Electronically stored information may be produced in the form specified by the request. If no specification is made, the party must produce the electronically stored information in the form in which it is ordinarily maintained, or in a reasonably usable form. [ Note 7.] Fed. R. Civ. P. 34(a) "requires that, if necessary, a responding party ‘translate’ information it produces into a ‘reasonably usable’ form."[ Note 8.] However, the option to produce in a reasonably usable form does not mean that a responding party is free to convert electronically stored information from the form in which it is maintained to a different form that makes it more difficult or burdensome for the requesting party to use the information efficiently in the litigation. [ Note 9.] A party does not have to produce electronically stored information in more than one format. [ Note 10.] Electronically stored information produced during discovery can be used during depositions to question witnesses and may come in as exhibits thereto.
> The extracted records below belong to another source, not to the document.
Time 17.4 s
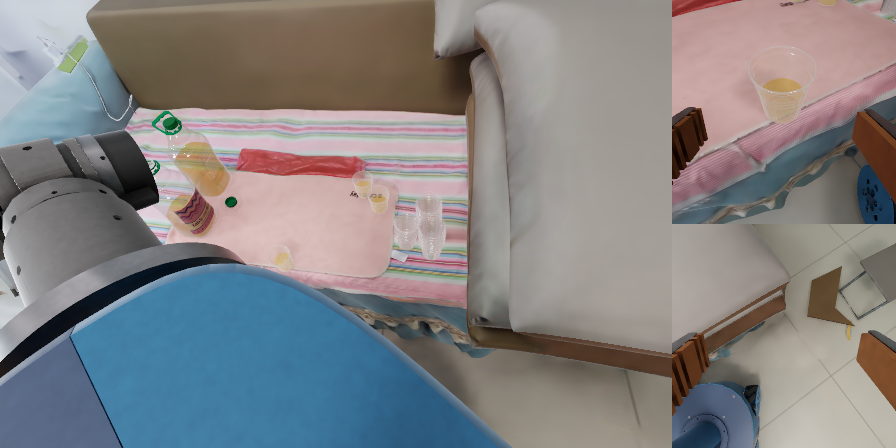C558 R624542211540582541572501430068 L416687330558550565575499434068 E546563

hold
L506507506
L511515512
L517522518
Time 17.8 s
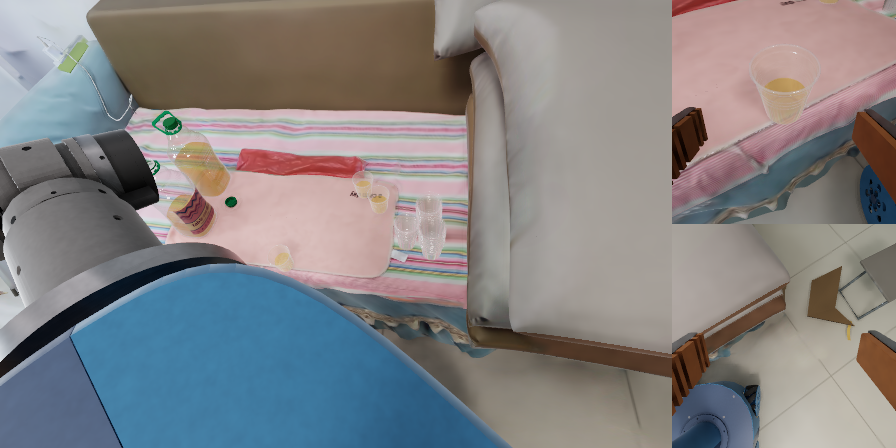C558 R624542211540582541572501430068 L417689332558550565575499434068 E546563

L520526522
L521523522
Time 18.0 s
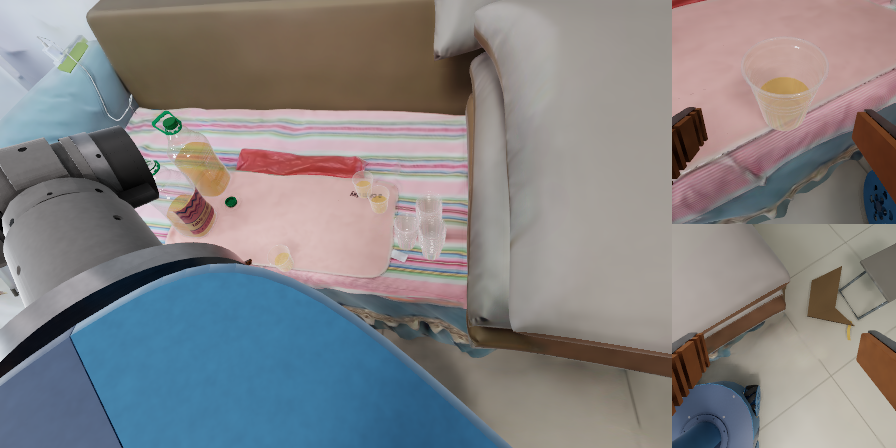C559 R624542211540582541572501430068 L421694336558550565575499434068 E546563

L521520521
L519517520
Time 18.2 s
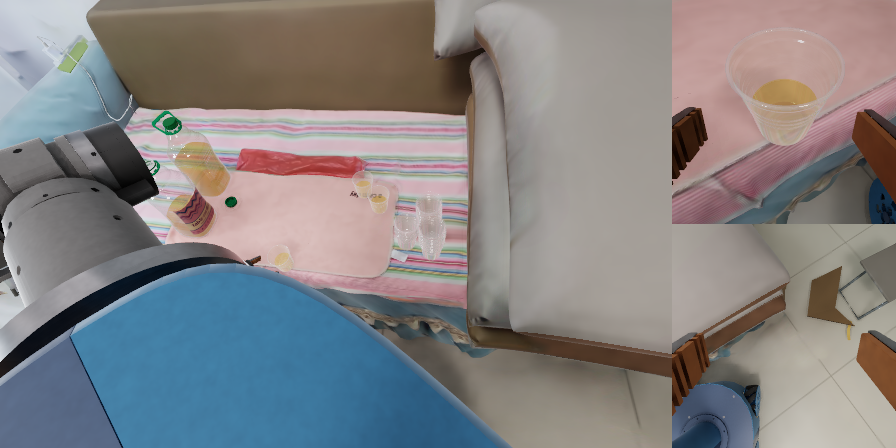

On motion pursuant to 37 CFR § 2.120(d)(2), the Board may by order specify the place and the manner in which the documents are to be produced, and in situations involving electronically stored information, the form of production. The Board may, for example, order that the responding party photocopy the documents designated in a request and mail the photocopies to the requesting party when the responding party has unreasonably refused to produce documents. [ Note 11.]

NOTES:

 1.   See Electronic Industries Association v. Potega, 50 USPQ2d 1775, 1777 (TTAB 1998); Unicut Corp. v. Unicut, Inc., 220 USPQ 1013, 1015 (TTAB 1983); Georgia-Pacific Corp. v. Great Plains Bag Co., 190 USPQ 193, 195 (TTAB 1976).
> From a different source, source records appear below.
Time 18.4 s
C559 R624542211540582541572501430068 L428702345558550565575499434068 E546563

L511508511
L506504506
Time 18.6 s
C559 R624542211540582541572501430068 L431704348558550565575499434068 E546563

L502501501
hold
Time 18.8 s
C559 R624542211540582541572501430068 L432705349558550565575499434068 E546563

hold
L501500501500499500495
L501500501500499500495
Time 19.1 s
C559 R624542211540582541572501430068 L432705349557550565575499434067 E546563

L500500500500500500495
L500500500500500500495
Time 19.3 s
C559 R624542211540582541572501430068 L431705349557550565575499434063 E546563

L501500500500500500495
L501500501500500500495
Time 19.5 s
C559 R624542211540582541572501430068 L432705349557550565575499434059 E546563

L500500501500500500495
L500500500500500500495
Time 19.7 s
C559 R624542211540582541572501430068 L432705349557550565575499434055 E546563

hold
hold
 2.   No Fear Inc. v. Rule, 54 USPQ2d 1551, 1555 (TTAB 2000).

 3.   Fed. R. Civ. P. 34(b)(2)(E)(i).

 4.   See No Fear Inc. v. Rule, 54 USPQ2d 1551, 1555 (TTAB 2000); Electronic Industries Association v. Potega, 50 USPQ2d 1775, 1777 (TTAB 1998).

 5.   . Influance Inc. v. Zuker, 88 USPQ2d 1859, 1861 (TTAB 2008) (most efficient means of making initial disclosures of documents and the option the Board encourages parties to use is to actually exchange copies of disclosed documents rather than merely identifying location).

 6.   MISCELLANEOUS CHANGES TO TRADEMARK TRIAL AND APPEAL BOARD RULES, 72 Fed. Reg. 42242, 42245 and 42252 (August 1, 2007); 37 CFR § 2.120(a)(2); Fed. R. Civ. P. 26(f).

 7.   Fed. R. Civ. P. 34(b)(2)(E)(ii). See Fed. R. Civ. P. 34 Advisory Committee’s notes (2006 Amendment). Cf. Frito-Lay North America Inc. v. Princeton Vanguard LLC, 100 USPQ2d 1904, 1908 (TTAB 2011) (where the parties only agreed as to form of production, not as to other aspects such as a protocol for identifying and segregating potentially responsive ESI, applicant cannot insist that opposer start its ESI search and production over).

 8.   Fed. R. Civ. P. 34 Advisory Committee’s notes (2006 Amendment Rule 34, Subdivision (b)).

 9.   Fed. R. Civ. P. 34 Advisory Committee’s notes (2006 Amendment Rule 34, Subdivision (b)).

 10.   Fed. R. Civ. P. 34(b)(2)(E)(iii).

 11.   See No Fear Inc. v. Rule, 54 USPQ2d 1551, 1555 (TTAB 2000) (at the responding party’s expense as a discovery sanction); Electronic Industries Association v. Potega, 50 USPQ2d 1775, 1778 (TTAB 1998) (at responding party’s expense, as a discovery sanction); Unicut Corp. v. Unicut, Inc., 220 USPQ 1013 (TTAB 1983) (at the requesting party’s expense).